Before Parliament was dissolved on August 15, opposition parties had joined together and demanded to see a cache of papers from the Public Health Agency of Canada: roughly 250 pages of unredacted material that might shed light on the firing of two scientists from the National Microbiology Laboratory, in Winnipeg, in January 2021. The government argued that the release of these documents could be “injurious to international relations or national defence or national security.” In an attempt to fight the Commons order, the attorney general decided to take the Speaker, one of the government’s own MPs, to the Federal Court.

Traditionally, the House has sole jurisdiction over its own affairs. This section of the political rulebook can trace its origins back to 1641, when Charles I got into a rhubarb with William Lenthall. “May it please Your Majesty,” the long-time Speaker told the king, who had just barged into the Commons chamber with an armed force behind him, “I have neither eyes to see, nor tongue to speak in this place, but as the House is pleased to direct me, whose servant I am here.”

Our government’s move against our Speaker, then, was an extraordinary attempt to rewrite the rules of this country. That may be fine, possibly necessary. Perhaps Ottawa has good reason to keep certain documents secret, even from MPs, and perhaps a 380-year-old precedent needs a bit of modernizing.
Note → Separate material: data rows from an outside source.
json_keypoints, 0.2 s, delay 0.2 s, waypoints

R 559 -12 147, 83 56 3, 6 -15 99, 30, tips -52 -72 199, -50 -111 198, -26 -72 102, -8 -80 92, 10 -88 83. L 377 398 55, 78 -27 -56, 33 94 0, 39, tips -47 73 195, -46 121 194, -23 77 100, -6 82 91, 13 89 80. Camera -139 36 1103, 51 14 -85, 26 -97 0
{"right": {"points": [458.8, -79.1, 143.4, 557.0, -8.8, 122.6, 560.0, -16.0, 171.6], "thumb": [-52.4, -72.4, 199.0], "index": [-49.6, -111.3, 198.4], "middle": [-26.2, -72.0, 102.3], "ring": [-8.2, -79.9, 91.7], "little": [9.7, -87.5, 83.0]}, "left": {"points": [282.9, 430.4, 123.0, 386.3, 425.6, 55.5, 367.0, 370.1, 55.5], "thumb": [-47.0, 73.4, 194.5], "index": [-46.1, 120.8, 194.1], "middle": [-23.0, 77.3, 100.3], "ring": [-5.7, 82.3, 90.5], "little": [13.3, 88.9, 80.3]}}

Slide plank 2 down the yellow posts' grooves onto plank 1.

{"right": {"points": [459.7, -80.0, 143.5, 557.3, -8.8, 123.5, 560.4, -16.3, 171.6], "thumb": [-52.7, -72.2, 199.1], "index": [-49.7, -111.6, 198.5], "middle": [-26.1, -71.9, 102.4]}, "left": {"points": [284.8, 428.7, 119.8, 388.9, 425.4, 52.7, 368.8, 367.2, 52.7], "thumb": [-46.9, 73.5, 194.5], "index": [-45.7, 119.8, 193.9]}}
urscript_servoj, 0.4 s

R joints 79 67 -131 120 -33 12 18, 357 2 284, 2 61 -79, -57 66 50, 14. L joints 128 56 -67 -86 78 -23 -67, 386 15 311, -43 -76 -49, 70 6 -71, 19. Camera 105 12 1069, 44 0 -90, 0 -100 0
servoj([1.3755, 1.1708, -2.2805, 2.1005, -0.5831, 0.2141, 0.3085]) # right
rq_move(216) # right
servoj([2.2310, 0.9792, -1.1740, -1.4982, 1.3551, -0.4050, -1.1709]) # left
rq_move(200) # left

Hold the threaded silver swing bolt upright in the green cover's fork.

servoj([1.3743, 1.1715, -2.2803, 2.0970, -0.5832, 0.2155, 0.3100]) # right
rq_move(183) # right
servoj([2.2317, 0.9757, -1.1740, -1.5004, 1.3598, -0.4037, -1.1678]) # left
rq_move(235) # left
What’s not fine, though, is a dearth of mainstream media attention when dramatic and potentially transformational ­changes to our constitutional system are on the table.

Two days after the prime minister visited Rideau Hall and launched the 2021 election, the government filed a notice of discontinuance with the Federal Court, but the questions its aborted suit raised are anything but moot. Is the House of Commons, in fact, supreme? Does it have unfettered power to demand whatever piece of paper it sees fit to read? Or can a rebuffed government simply ask the courts to intervene?

Regardless of who takes power this fall or in future elections, such questions will come up again. When they do, and even if the answers are arcane, they deserve nothing less than the level of attention our punditry and click-based newsrooms give to the niceties of other games.

Kyle Wyatt is the editor-in-chief of the Literary Review of Canada.